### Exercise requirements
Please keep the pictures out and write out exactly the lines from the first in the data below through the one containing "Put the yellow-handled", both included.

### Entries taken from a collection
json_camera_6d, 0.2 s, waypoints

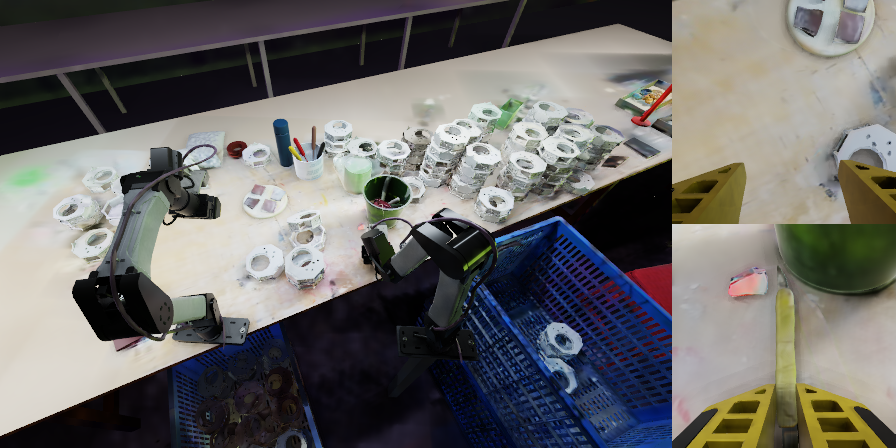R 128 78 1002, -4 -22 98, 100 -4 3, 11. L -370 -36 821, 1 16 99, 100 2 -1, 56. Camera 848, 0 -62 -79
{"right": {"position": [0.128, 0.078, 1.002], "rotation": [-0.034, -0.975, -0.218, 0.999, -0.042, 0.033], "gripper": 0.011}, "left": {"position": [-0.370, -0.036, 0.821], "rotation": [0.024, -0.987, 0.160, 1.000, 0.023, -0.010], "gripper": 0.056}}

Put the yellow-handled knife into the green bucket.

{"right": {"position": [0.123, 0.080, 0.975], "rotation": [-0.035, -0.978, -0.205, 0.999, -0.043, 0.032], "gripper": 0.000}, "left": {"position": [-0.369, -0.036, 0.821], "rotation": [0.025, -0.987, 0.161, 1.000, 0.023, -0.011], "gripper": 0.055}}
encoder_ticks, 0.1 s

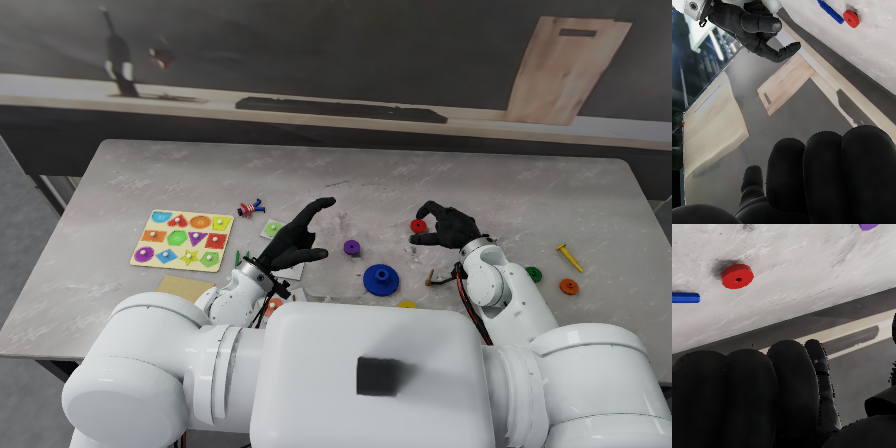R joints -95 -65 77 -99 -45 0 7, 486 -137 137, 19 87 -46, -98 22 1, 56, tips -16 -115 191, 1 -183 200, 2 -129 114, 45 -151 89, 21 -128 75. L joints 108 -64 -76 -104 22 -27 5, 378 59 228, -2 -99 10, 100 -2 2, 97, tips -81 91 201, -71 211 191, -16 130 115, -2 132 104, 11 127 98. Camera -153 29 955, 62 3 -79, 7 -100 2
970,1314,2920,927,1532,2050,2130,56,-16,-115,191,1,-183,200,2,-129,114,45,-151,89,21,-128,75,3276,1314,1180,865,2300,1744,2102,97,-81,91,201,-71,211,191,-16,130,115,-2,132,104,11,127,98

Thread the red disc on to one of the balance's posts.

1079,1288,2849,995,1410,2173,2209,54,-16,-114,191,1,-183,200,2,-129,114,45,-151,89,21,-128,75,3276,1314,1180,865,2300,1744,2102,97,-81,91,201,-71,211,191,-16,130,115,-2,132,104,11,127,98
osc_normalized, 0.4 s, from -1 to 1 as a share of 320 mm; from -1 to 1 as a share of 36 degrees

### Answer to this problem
json_camera_6d, 0.2 s, waypoints

R 128 78 1002, -4 -22 98, 100 -4 3, 11. L -370 -36 821, 1 16 99, 100 2 -1, 56. Camera 848, 0 -62 -79
{"right": {"position": [0.128, 0.078, 1.002], "rotation": [-0.034, -0.975, -0.218, 0.999, -0.042, 0.033], "gripper": 0.011}, "left": {"position": [-0.370, -0.036, 0.821], "rotation": [0.024, -0.987, 0.160, 1.000, 0.023, -0.010], "gripper": 0.056}}

Put the yellow-handled knife into the green bucket.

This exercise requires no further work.